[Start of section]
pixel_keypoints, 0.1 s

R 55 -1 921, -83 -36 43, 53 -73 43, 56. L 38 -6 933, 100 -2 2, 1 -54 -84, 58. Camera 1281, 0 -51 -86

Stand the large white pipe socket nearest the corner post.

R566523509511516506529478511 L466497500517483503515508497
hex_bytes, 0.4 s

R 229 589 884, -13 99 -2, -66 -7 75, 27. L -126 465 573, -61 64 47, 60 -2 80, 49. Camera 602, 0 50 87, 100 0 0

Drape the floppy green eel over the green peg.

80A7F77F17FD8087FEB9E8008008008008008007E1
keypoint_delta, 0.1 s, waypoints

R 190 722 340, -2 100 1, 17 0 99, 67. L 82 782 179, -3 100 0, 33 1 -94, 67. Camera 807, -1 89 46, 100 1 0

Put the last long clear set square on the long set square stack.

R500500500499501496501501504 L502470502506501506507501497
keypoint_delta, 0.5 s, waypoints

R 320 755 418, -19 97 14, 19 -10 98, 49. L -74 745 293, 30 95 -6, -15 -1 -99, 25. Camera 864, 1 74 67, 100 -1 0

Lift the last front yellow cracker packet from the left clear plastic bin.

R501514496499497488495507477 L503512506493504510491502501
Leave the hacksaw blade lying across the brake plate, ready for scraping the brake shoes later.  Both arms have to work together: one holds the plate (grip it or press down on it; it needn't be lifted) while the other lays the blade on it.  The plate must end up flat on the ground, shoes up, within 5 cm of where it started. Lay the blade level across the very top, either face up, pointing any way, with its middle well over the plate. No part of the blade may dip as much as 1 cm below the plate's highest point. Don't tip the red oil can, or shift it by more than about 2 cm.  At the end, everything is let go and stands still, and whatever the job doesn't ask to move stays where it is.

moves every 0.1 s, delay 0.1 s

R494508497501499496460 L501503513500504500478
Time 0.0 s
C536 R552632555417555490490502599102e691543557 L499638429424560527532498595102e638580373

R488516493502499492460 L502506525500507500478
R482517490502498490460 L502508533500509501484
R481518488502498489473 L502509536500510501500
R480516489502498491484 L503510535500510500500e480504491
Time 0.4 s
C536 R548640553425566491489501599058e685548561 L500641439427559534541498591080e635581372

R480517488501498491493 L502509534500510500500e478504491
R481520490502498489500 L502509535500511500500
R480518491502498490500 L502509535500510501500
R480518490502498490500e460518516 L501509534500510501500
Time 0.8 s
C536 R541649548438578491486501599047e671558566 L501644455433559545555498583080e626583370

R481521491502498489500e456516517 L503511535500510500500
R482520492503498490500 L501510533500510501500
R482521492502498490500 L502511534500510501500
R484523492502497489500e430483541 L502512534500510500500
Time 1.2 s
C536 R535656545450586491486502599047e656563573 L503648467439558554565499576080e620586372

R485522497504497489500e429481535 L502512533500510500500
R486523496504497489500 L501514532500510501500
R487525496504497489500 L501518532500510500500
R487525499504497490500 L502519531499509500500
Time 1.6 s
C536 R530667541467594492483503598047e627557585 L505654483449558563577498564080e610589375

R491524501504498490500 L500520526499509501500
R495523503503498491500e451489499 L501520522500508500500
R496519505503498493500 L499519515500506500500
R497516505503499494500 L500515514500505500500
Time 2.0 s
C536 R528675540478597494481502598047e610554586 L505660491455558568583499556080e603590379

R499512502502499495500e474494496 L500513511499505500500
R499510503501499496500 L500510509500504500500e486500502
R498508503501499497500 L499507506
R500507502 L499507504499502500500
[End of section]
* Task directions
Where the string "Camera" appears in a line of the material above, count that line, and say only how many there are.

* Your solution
4